Grimminger joined the Nazi Party (NSDAP) in 1922 and became a member of the Sturmabteilung (SA). He took part in street-fighting in Coburg in 1922 and in the Munich Beer Hall Putsch of 8 November 1923. After serving in the Brown House, the general headquarters of the NSDAP, he was selected in 1926 to become a member of the Schutzstaffel (SS). Grimminger was promoted during his service in the SA and the SS, finally reaching the rank of SS-Standartenführer (equivalent to colonel). As a member of the SS, he was appointed to carry the bloodstained Blutfahne from the Beer Hall Putsch. He was decorated with the Golden Party Badge, the Blood Order (no. 714), and the Coburg Badge, three of the most prized decorations of the NSDAP. After the fall of the Nazi Germany in mid-1945, the fate of the "Blutfahne", of which Grimminger was the guardian, is unknown.

==Post World War II==

Grimminger survived World War II, and was put on trial by the Allies in 1946 for being a member of the SS and ceremonially carrying the Blutfahne for nineteen years as a part of the propaganda of the Nazi Party.

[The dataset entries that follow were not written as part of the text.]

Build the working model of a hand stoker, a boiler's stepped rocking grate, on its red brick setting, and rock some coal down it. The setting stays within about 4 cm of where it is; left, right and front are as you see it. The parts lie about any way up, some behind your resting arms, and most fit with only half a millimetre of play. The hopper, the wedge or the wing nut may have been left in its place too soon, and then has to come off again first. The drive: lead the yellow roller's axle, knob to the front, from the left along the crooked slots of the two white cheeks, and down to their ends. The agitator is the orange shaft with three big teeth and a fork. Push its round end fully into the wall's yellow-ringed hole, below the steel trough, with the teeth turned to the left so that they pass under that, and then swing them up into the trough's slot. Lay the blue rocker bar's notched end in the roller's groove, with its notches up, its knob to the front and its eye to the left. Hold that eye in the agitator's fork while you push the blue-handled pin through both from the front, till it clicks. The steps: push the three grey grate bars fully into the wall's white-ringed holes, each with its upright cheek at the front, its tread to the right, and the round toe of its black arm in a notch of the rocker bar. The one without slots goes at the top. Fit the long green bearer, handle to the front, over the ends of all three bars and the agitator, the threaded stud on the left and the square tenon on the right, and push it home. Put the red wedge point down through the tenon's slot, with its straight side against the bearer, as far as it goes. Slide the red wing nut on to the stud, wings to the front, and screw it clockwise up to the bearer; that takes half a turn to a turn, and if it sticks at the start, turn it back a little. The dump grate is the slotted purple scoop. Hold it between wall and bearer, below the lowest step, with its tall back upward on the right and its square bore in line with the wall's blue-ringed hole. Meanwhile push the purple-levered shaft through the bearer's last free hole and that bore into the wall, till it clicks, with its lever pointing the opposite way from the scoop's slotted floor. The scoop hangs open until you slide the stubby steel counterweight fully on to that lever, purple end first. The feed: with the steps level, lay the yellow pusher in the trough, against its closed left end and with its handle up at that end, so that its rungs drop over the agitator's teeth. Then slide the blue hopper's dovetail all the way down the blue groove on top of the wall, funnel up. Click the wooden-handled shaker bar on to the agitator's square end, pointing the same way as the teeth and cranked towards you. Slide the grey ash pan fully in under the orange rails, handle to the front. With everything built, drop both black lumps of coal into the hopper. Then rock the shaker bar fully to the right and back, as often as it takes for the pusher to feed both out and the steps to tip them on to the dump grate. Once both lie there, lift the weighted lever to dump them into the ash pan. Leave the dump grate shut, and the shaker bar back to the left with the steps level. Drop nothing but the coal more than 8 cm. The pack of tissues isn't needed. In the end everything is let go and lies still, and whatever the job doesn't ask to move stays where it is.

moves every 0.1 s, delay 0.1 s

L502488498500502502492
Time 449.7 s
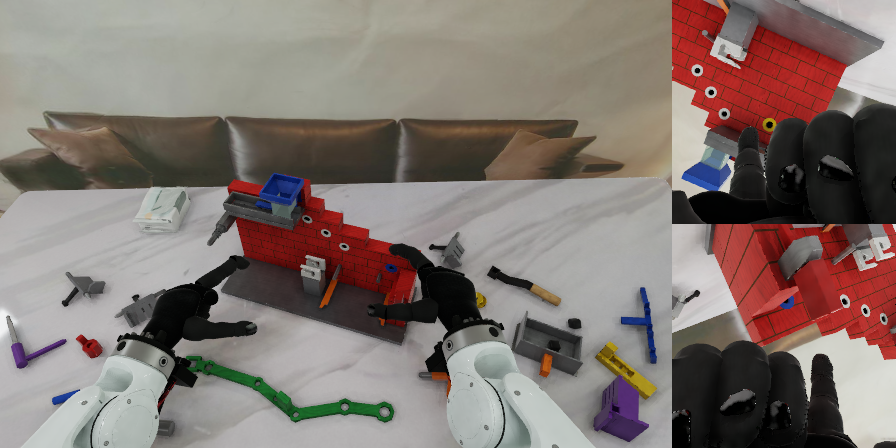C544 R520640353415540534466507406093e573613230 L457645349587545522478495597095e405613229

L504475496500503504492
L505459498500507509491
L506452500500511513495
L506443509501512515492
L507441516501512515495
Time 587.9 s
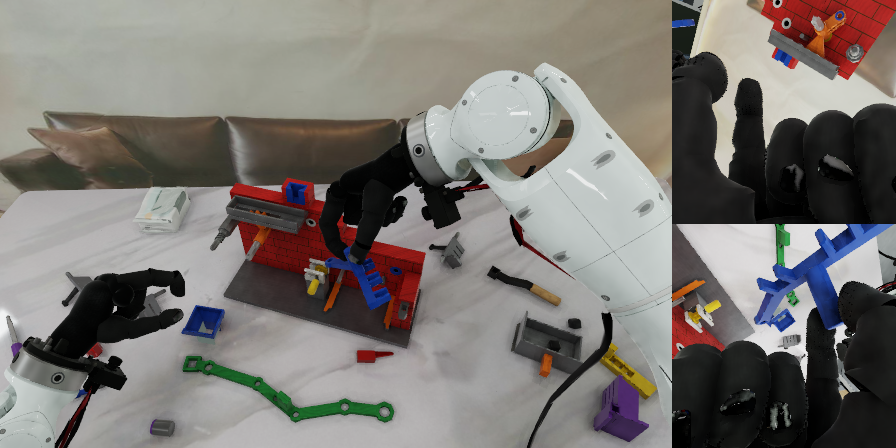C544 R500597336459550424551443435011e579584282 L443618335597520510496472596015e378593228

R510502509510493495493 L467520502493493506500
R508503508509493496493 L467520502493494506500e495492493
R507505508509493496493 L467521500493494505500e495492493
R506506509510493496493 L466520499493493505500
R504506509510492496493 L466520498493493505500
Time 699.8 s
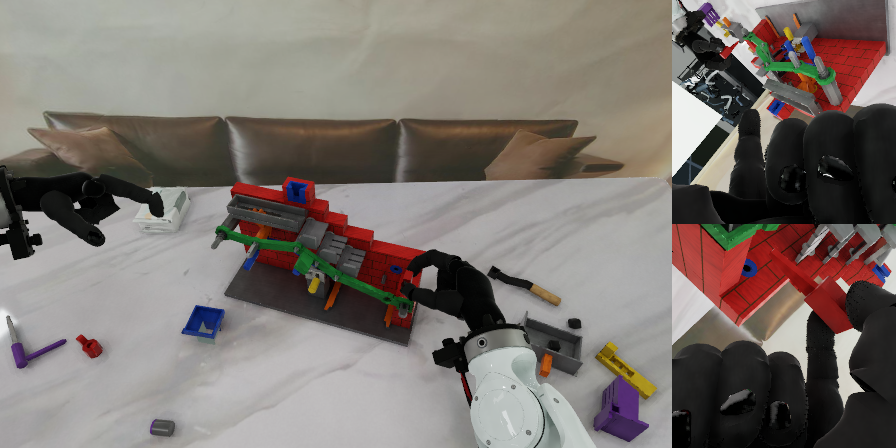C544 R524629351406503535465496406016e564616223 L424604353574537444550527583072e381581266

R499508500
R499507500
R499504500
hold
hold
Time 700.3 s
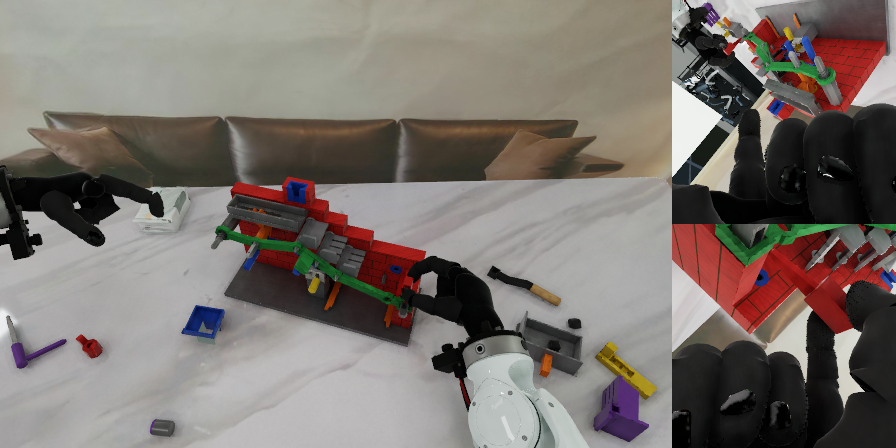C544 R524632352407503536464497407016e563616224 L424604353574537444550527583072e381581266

For this, he was not sent to prison, but all of his property was confiscated. He died in obscurity in Munich on 28 January 1969 at the age of 76. His body was buried in Munich's Waldfriedhof, but the grave was subsequently reclaimed, and his body was relocated to an unmarked grave in Herzebrock-Clarholz.

==Honours==
- Coburg Badge
- Golden Party Badge
- Honour Chevron for the Old Guard
- SS Honour Ring (Deathshead ring)
- Blood Order
- Iron Cross 2nd Class 1914,
- The Honour Cross of the World War 1914/1918

===Ottoman medals===
- Gallipoli Star

== Notes and references ==

- Notes

- References
- "Internet Movie Database entry on Jakob Grimminger"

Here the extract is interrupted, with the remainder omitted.